The numbers: The U.S. recorded a $779 billion deficit in the fiscal year ending Sept. 30, an increase of $113 billion, as spending climbed while revenue remained nearly flat.
Outlays grew by $127 billion, or 3.2%, while government receipts rose 0.4%, or $14 billion.
Compared to GDP, the deficit rose to 3.9%, up by 0.4 percentage points.
In September alone, the U.S. recorded a surplus of $119.1 billion.
What happened: Interest on the public debt shot up by $65 billion, or 14%, in part because the Treasury had to increase the principal on its inflation-protected securities. Rising interest rates and a bigger debt also played a role.
Social Security spending rose by $39 billion, or 4%, as America’s population aged, while defense spending rose by $32 billion, or 6%, as Congress authorized more spending.
Education spending saw the biggest decline, falling by 43% or $48 billion, almost entirely due to changes in the estimated subsidy costs of loans and loan guarantees. There also was reduced contribution in profits from government-controlled mortgage buyers Fannie Mae
and Freddie Mac
On the revenue side, corporate taxes dropped by 22%, or $76 billion, as companies enjoyed a smaller rate of tax as well as the ability to immediately deduct the full value of equipment purchases. Individual income taxes edged up by 1%, or $23 billion, as increased employment and higher wages were offset by the lower withholdings, as the Treasury published a modified withholding table.

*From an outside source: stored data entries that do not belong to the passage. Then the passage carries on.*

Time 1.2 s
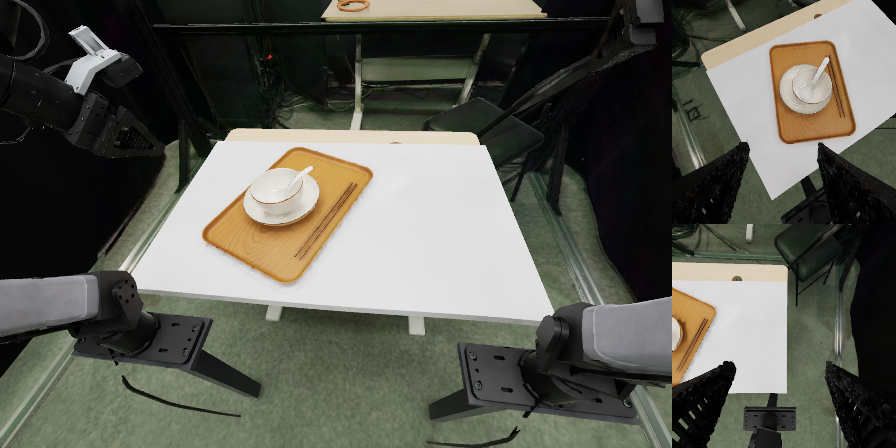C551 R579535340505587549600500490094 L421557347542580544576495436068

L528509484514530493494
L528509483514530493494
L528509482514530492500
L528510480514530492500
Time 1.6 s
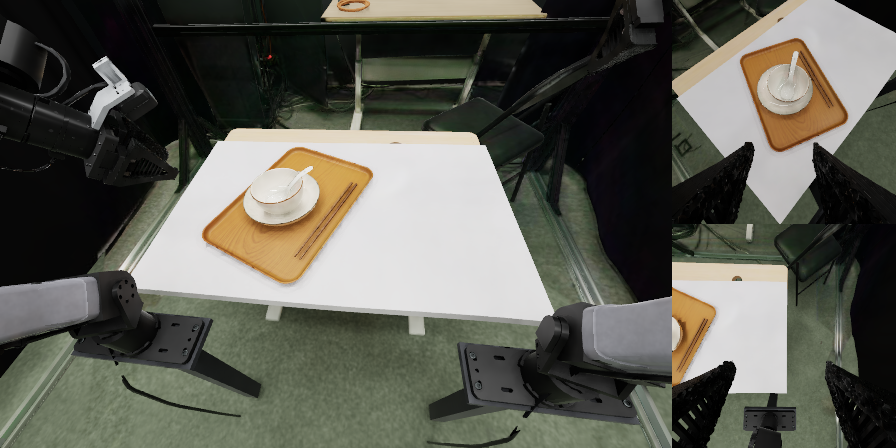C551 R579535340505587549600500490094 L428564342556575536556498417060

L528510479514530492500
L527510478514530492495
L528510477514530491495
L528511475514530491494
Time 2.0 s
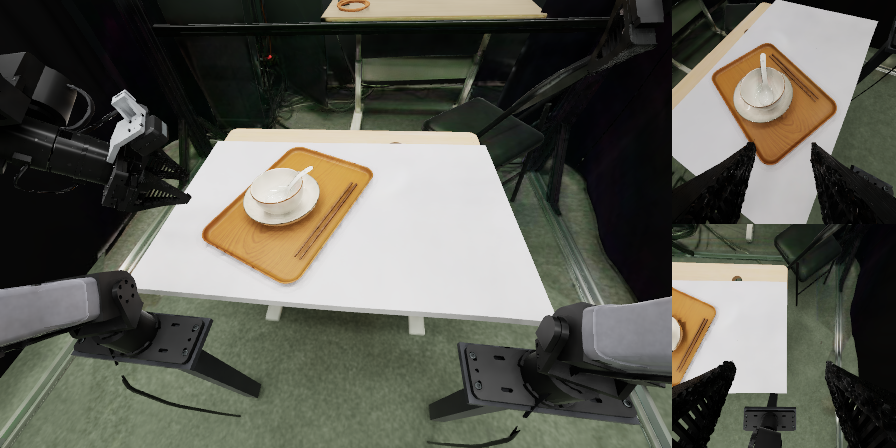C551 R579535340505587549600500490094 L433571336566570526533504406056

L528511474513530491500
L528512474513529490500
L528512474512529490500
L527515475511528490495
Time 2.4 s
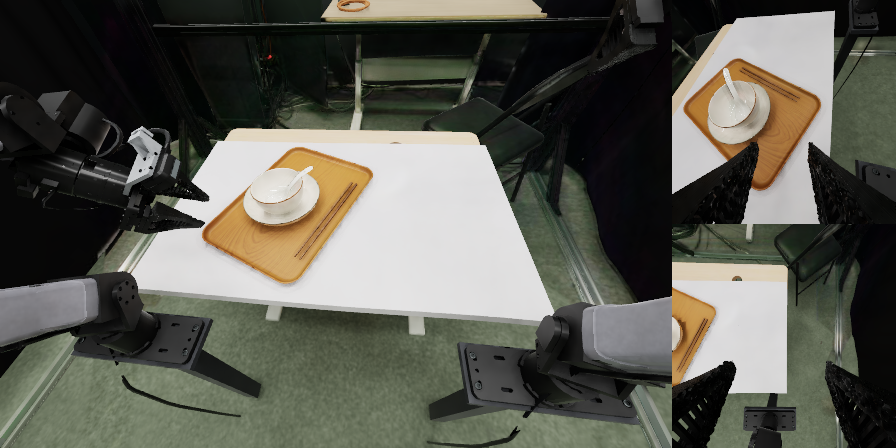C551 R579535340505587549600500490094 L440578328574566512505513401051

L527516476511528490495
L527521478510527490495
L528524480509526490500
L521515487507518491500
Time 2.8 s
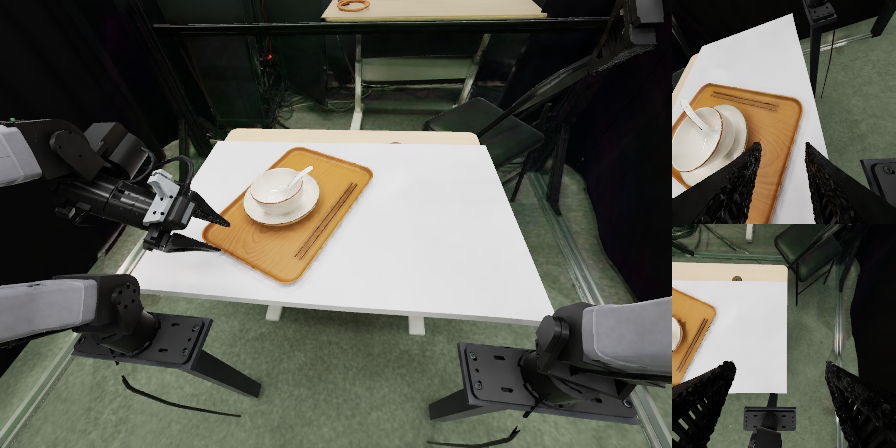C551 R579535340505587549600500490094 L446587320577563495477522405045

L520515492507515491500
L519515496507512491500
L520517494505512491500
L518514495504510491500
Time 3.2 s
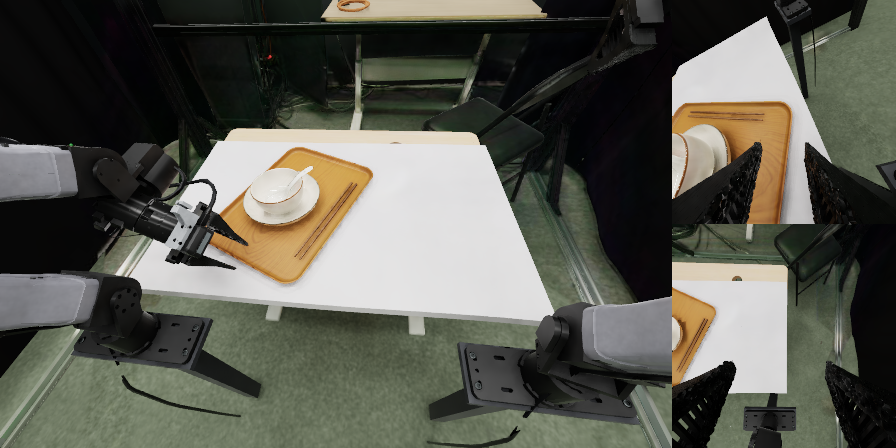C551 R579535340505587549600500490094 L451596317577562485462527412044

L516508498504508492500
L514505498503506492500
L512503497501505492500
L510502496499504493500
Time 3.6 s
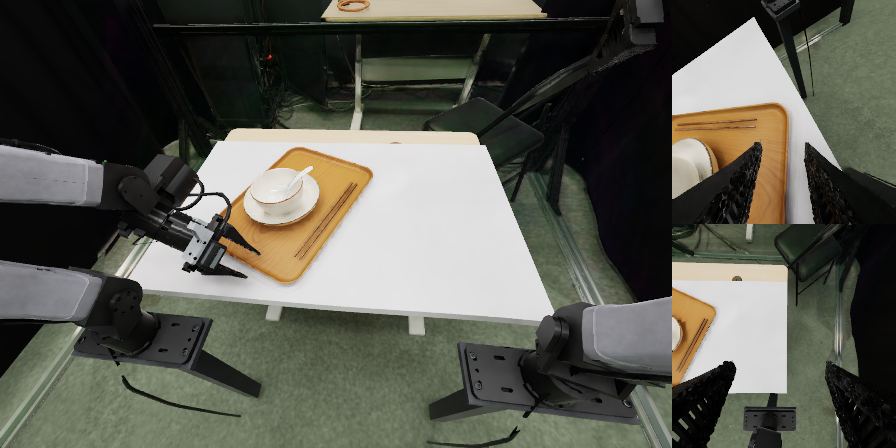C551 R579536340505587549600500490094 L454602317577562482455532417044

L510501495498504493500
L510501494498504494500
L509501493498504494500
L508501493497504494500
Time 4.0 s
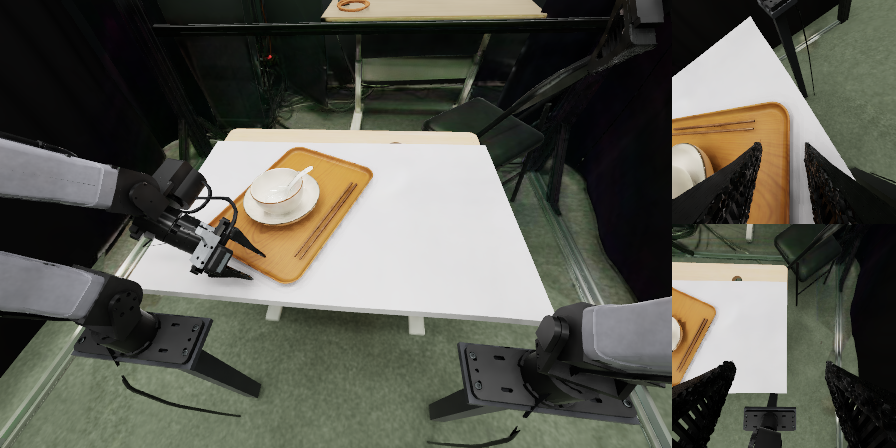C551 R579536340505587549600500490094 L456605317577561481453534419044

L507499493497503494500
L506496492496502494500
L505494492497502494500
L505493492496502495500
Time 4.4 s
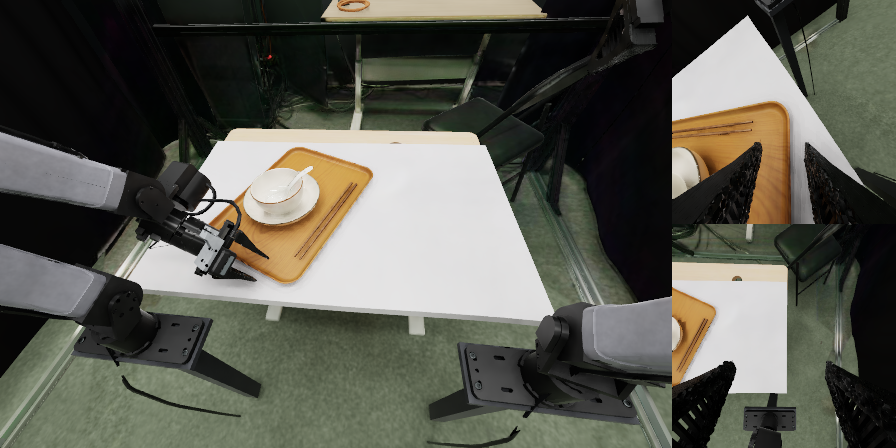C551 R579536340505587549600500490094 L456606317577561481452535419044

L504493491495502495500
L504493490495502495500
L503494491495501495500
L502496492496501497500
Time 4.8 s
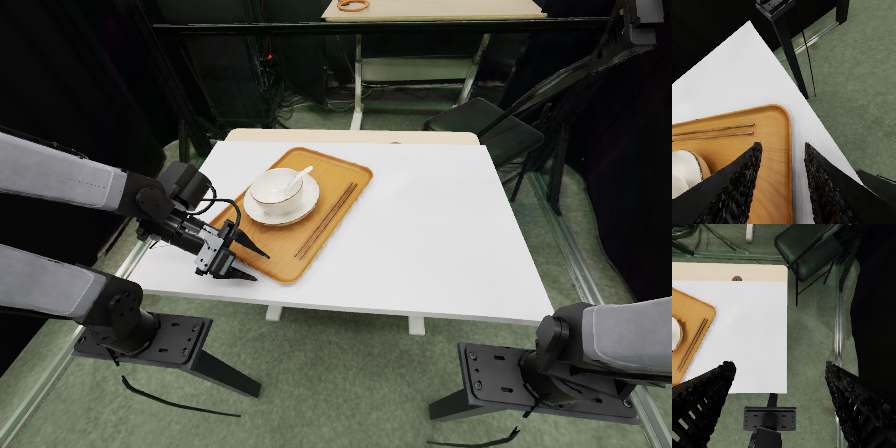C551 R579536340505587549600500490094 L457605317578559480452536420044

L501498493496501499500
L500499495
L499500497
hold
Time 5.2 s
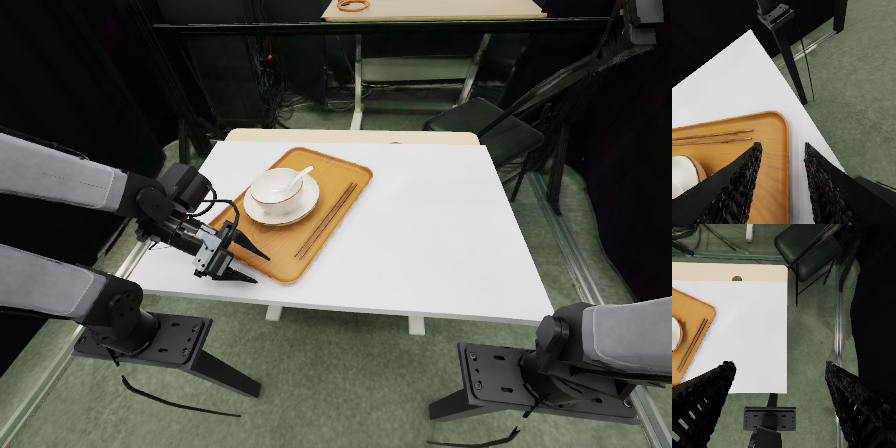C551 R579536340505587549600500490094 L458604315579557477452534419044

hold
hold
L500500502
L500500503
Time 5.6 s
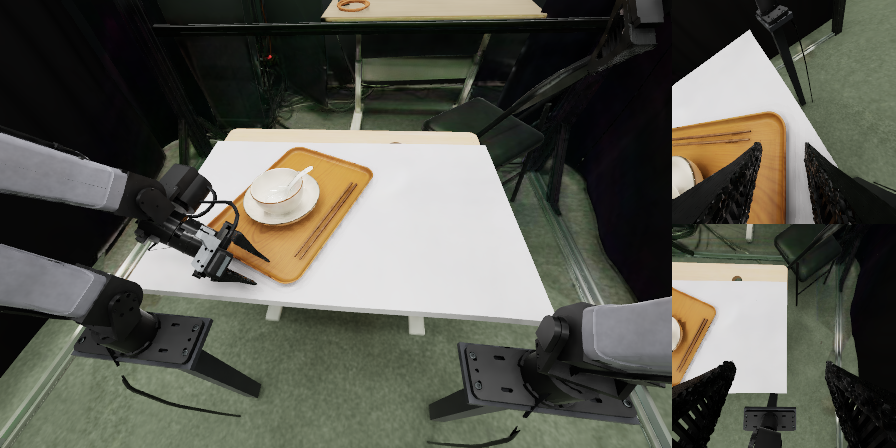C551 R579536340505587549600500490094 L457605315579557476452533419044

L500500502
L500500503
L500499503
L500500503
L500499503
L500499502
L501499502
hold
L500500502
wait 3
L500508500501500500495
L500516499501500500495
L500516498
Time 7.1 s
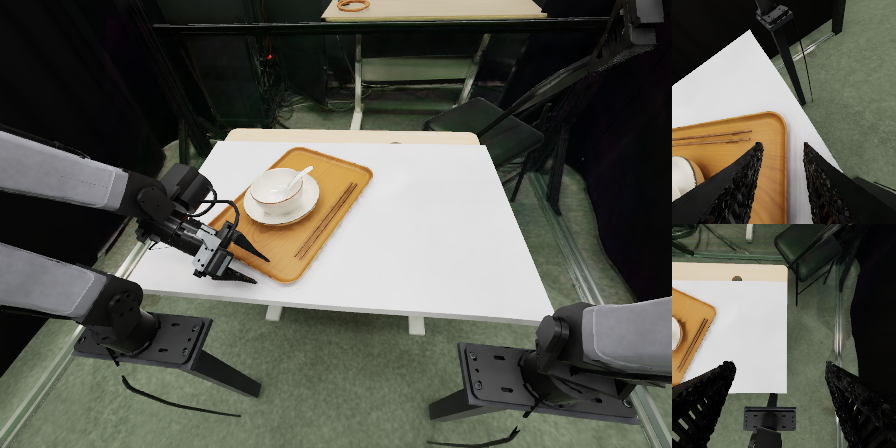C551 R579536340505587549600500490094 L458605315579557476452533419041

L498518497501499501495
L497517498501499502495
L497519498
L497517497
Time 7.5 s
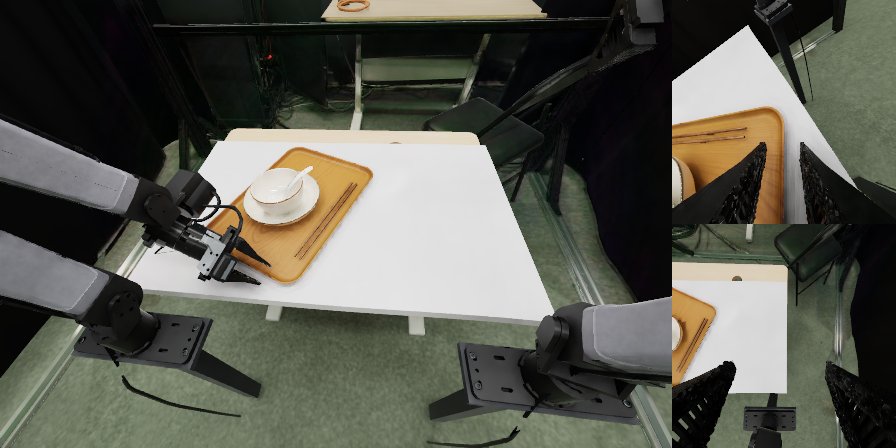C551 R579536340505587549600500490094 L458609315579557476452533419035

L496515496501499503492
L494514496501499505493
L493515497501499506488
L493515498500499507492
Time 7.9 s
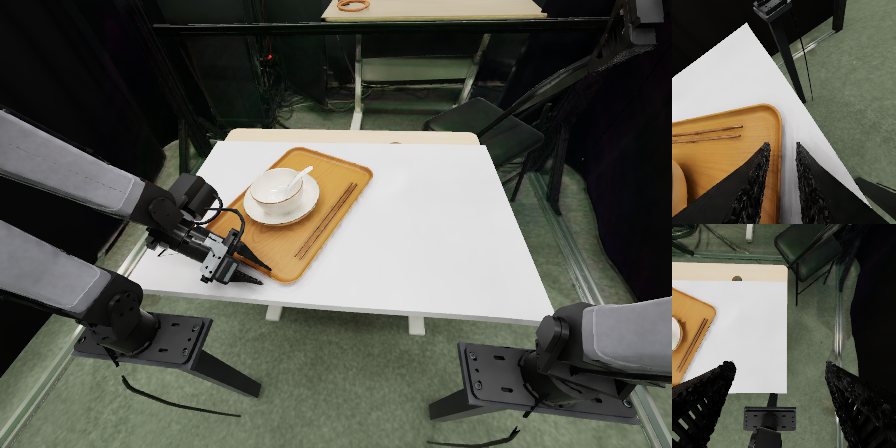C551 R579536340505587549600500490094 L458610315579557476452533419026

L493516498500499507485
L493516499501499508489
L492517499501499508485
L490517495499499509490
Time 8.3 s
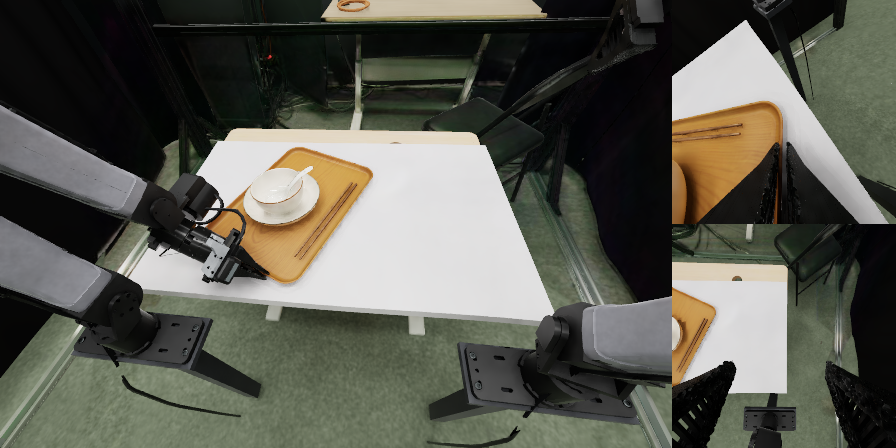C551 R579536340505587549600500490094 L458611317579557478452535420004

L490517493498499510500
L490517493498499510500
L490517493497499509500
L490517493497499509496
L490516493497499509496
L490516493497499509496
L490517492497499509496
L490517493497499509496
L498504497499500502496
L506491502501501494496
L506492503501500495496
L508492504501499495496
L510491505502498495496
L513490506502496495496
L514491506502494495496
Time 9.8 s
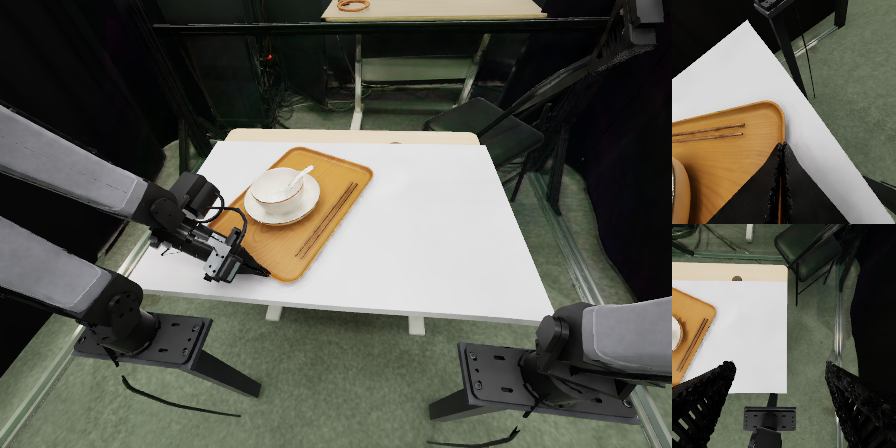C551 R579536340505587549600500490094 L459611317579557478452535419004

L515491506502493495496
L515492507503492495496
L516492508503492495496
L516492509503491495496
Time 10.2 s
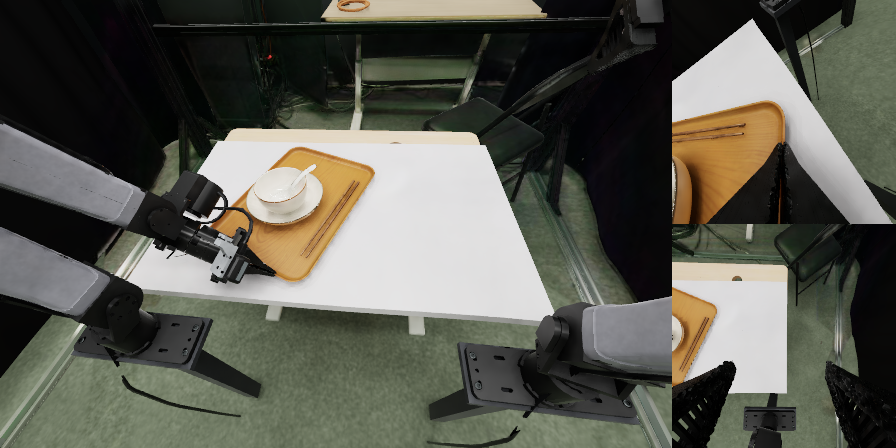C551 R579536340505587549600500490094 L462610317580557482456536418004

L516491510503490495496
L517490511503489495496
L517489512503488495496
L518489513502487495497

What they’re saying: “America’s booming economy will create increased government revenues – an important step toward longterm fiscal sustainability. But this fiscal picture is a blunt warning to Congress of the dire consequences of irresponsible and unnecessary spending,” said OMB Director Mulvaney in a statement.
“The federal debt burden has doubled in the past decade to stand at close to 80% of GDP now and projections suggest it will reach 100% by 2030, as the aging of the population drives up spending on pensions and public health care. There are measures that can be taken to reduce the long-run budget deficit, but political opposition will make tackling entitlement reform extremely hard outside of a crisis,” said Paul Ashworth, chief U.S. economist of Capital Economics, in a note published ahead of the final numbers.